Laparoscopic Left Hemihepatectomy Using the Hilar Plate-First Approach (with Video).

机构信息

Center for Liver and Pancreatobiliary Cancer, National Cancer Center, 323 Ilsan-ro, Ilsandonggu, Goyang-si, Gyeonggi-do, 10408, Republic of Korea.

出版信息

World J Surg. 2022 Oct;46(10):2454-2458. doi: 10.1007/s00268-022-06654-2. Epub 2022 Jul 8.

Abstract

BACKGROUND

Effective inflow and outflow control of the liver is essential for a safe hepatectomy. Detachment of the hilar plate is a fundamental technique in the Glissonean approach.

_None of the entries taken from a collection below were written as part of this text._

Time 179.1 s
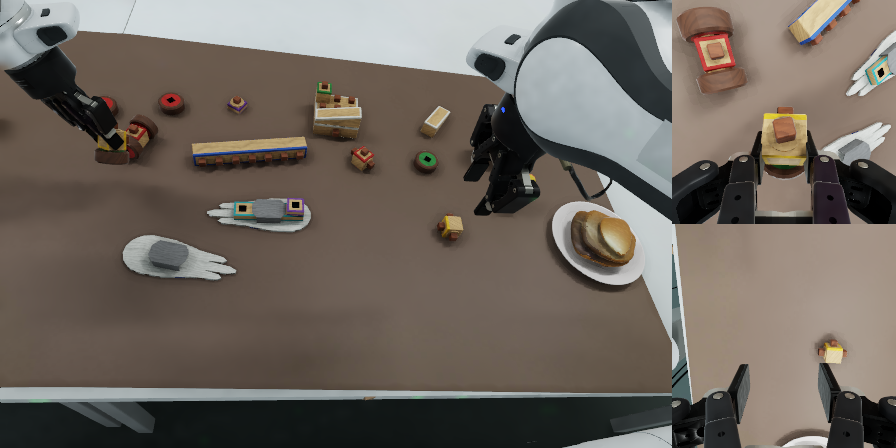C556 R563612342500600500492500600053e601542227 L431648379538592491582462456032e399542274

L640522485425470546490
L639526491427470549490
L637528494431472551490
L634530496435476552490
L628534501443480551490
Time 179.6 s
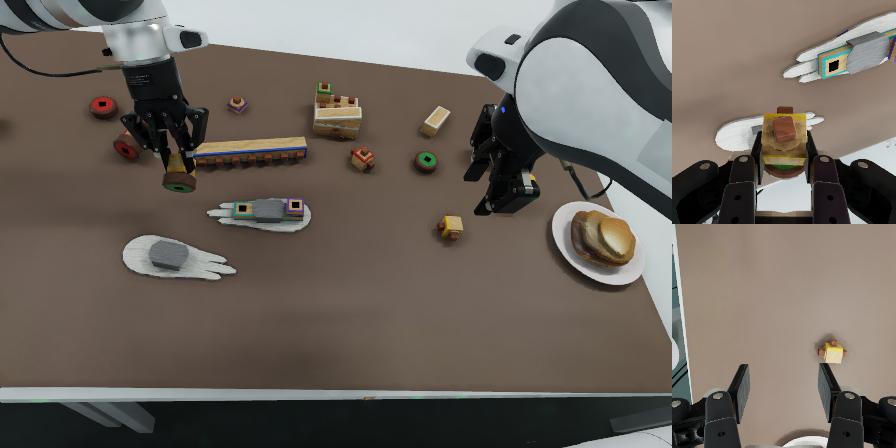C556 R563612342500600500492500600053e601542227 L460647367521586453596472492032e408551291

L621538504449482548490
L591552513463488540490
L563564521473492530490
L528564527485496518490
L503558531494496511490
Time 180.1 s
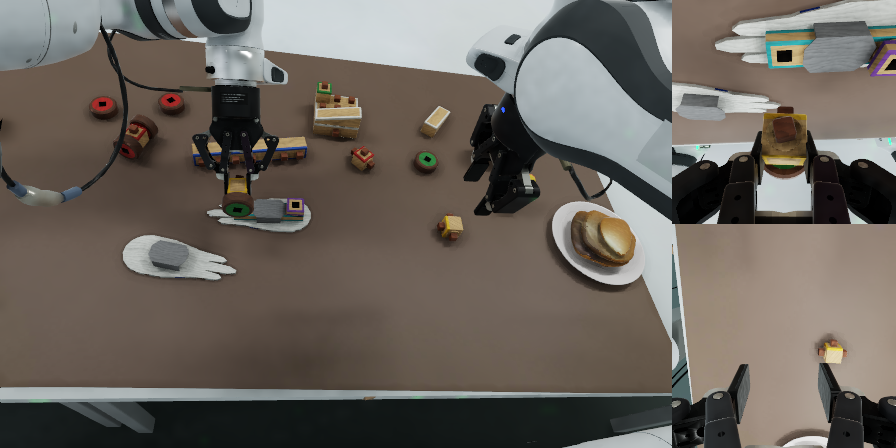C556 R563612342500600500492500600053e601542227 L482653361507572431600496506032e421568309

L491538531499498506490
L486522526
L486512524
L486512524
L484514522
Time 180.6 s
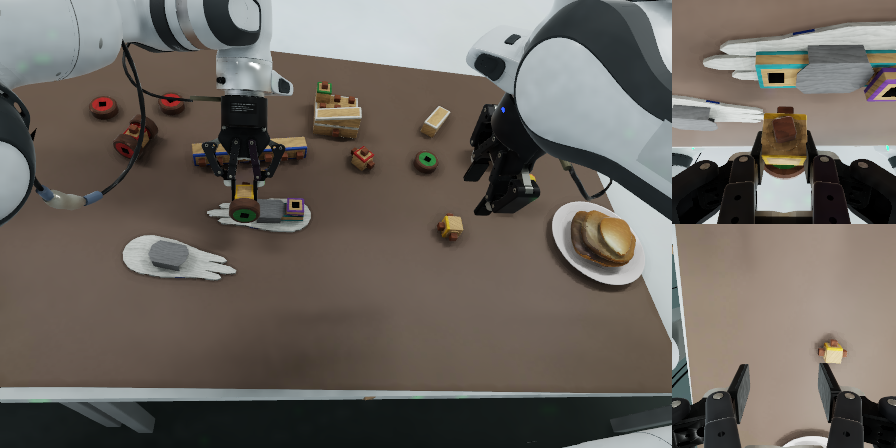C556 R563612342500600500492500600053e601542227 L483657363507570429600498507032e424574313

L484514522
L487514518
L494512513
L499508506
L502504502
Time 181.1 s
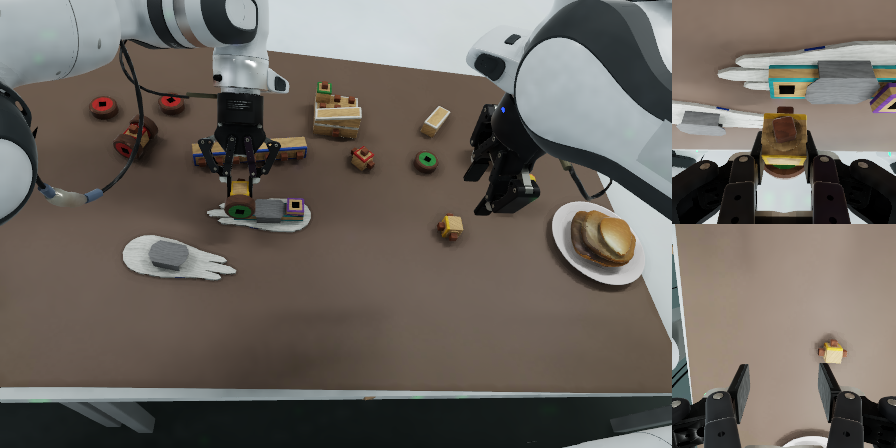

The hilar plate is situated near the middle hepatic vein, which runs in the midplane of the liver, and serves as a landmark during hemihepatectomy. In this study, we describe the technical details and surgical outcomes of laparoscopic left hemihepatectomy using the hilar plate-first approach.

METHODS

The key procedures of the hilar plate-first approach included the following: (1) detachment of the hilar plate for the left Glissonean approach, (2) the middle hepatic vein approach from the hilar plate, (3) parenchymal transection along the ischemic line and middle hepatic vein, and (4) transection of the left Glissonean pedicle at the ventral aspect of the Arantius ligament.

RESULTS

Between September 2020 and September 2021, 12 patients underwent laparoscopic left hemihepatectomy using the hilar plate-first approach. The median operation time was 227 min (range 140-350 min), and the median estimated blood loss was 82.5 ml (range 50-150 ml). The median length of postoperative hospital stay was 7 days (range 5-10 days). No major complications, including biliary complications, were observed.

CONCLUSION

The hilar plate-first approach contributes to the standardization of surgical techniques for laparoscopic left hemihepatectomy. This technique is a safe and effective approach for the inflow and outflow systems of the left hemiliver.

摘要

背景

有效的肝流入道和流出道控制对于安全的肝切除术至关重要。肝门板的游离是 Glissonian 入路的基本技术。肝门板位于靠近中肝静脉的位置,中肝静脉在肝脏的中平面运行,在半肝切除术中作为一个标志。在本研究中,我们描述了使用肝门板优先入路的腹腔镜左半肝切除术的技术细节和手术结果。

方法

肝门板优先入路的关键步骤包括:(1)左 Glissonian 入路的肝门板游离,(2)从肝门板开始的中肝静脉入路,(3)沿缺血线和中肝静脉行肝实质离断,(4)在 Arantius 韧带腹侧离断左 Glissonian 蒂。

结果

2020 年 9 月至 2021 年 9 月,12 例患者采用肝门板优先入路行腹腔镜左半肝切除术。中位手术时间为 227 分钟(范围 140-350 分钟),中位估计出血量为 82.5ml(范围 50-150ml)。中位术后住院时间为 7 天(范围 5-10 天)。无主要并发症,包括胆漏。

结论

肝门板优先入路有助于腹腔镜左半肝切除术的手术技术标准化。该技术是左半肝流入道和流出道的安全有效的方法。